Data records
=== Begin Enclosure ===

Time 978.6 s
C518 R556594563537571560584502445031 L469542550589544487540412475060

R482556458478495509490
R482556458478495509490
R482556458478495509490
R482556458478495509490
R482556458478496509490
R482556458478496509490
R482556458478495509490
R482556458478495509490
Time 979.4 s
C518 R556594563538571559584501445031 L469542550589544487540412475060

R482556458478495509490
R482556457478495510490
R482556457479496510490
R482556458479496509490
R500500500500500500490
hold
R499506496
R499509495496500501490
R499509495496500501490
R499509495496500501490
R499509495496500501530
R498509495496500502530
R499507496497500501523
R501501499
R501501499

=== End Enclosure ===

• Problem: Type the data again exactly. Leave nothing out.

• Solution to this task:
Time 978.6 s
C518 R556594563537571560584502445031 L469542550589544487540412475060

R482556458478495509490
R482556458478495509490
R482556458478495509490
R482556458478495509490
R482556458478496509490
R482556458478496509490
R482556458478495509490
R482556458478495509490
Time 979.4 s
C518 R556594563538571559584501445031 L469542550589544487540412475060

R482556458478495509490
R482556457478495510490
R482556457479496510490
R482556458479496509490
R500500500500500500490
hold
R499506496
R499509495496500501490
R499509495496500501490
R499509495496500501490
R499509495496500501530
R498509495496500502530
R499507496497500501523
R501501499
R501501499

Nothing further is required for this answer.